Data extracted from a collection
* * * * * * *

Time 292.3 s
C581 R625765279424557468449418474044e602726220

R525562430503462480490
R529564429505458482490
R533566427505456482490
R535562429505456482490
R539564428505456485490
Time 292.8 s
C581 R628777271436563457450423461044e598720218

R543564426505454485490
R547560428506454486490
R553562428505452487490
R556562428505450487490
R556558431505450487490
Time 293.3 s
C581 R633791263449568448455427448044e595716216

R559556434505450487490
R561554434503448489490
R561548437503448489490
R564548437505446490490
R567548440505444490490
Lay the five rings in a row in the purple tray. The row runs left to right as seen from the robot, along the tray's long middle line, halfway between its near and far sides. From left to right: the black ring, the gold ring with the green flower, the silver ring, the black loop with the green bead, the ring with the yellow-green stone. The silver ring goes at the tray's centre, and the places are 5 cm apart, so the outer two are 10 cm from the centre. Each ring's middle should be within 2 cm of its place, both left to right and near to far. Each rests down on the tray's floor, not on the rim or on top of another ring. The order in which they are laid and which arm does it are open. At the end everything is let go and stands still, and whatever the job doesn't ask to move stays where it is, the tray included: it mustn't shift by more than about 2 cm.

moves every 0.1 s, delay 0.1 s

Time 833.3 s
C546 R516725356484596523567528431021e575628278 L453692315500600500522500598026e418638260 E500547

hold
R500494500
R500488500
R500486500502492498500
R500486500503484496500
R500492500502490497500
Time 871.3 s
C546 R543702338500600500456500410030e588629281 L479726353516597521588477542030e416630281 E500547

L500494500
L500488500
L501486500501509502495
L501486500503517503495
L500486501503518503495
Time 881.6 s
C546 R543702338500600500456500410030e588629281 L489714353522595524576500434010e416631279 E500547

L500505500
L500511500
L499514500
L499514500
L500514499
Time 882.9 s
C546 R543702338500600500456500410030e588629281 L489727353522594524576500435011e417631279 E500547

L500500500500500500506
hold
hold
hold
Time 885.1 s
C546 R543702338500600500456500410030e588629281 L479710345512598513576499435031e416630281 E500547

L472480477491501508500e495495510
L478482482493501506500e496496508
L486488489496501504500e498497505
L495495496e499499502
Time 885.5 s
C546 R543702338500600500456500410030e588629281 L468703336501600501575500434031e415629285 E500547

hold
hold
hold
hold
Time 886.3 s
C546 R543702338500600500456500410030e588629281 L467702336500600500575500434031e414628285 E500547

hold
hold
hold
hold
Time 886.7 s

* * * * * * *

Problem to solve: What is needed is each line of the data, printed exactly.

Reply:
Time 292.3 s
C581 R625765279424557468449418474044e602726220

R525562430503462480490
R529564429505458482490
R533566427505456482490
R535562429505456482490
R539564428505456485490
Time 292.8 s
C581 R628777271436563457450423461044e598720218

R543564426505454485490
R547560428506454486490
R553562428505452487490
R556562428505450487490
R556558431505450487490
Time 293.3 s
C581 R633791263449568448455427448044e595716216

R559556434505450487490
R561554434503448489490
R561548437503448489490
R564548437505446490490
R567548440505444490490
Lay the five rings in a row in the purple tray. The row runs left to right as seen from the robot, along the tray's long middle line, halfway between its near and far sides. From left to right: the black ring, the gold ring with the green flower, the silver ring, the black loop with the green bead, the ring with the yellow-green stone. The silver ring goes at the tray's centre, and the places are 5 cm apart, so the outer two are 10 cm from the centre. Each ring's middle should be within 2 cm of its place, both left to right and near to far. Each rests down on the tray's floor, not on the rim or on top of another ring. The order in which they are laid and which arm does it are open. At the end everything is let go and stands still, and whatever the job doesn't ask to move stays where it is, the tray included: it mustn't shift by more than about 2 cm.

moves every 0.1 s, delay 0.1 s

Time 833.3 s
C546 R516725356484596523567528431021e575628278 L453692315500600500522500598026e418638260 E500547

hold
R500494500
R500488500
R500486500502492498500
R500486500503484496500
R500492500502490497500
Time 871.3 s
C546 R543702338500600500456500410030e588629281 L479726353516597521588477542030e416630281 E500547

L500494500
L500488500
L501486500501509502495
L501486500503517503495
L500486501503518503495
Time 881.6 s
C546 R543702338500600500456500410030e588629281 L489714353522595524576500434010e416631279 E500547

L500505500
L500511500
L499514500
L499514500
L500514499
Time 882.9 s
C546 R543702338500600500456500410030e588629281 L489727353522594524576500435011e417631279 E500547

L500500500500500500506
hold
hold
hold
Time 885.1 s
C546 R543702338500600500456500410030e588629281 L479710345512598513576499435031e416630281 E500547

L472480477491501508500e495495510
L478482482493501506500e496496508
L486488489496501504500e498497505
L495495496e499499502
Time 885.5 s
C546 R543702338500600500456500410030e588629281 L468703336501600501575500434031e415629285 E500547

hold
hold
hold
hold
Time 886.3 s
C546 R543702338500600500456500410030e588629281 L467702336500600500575500434031e414628285 E500547

hold
hold
hold
hold
Time 886.7 s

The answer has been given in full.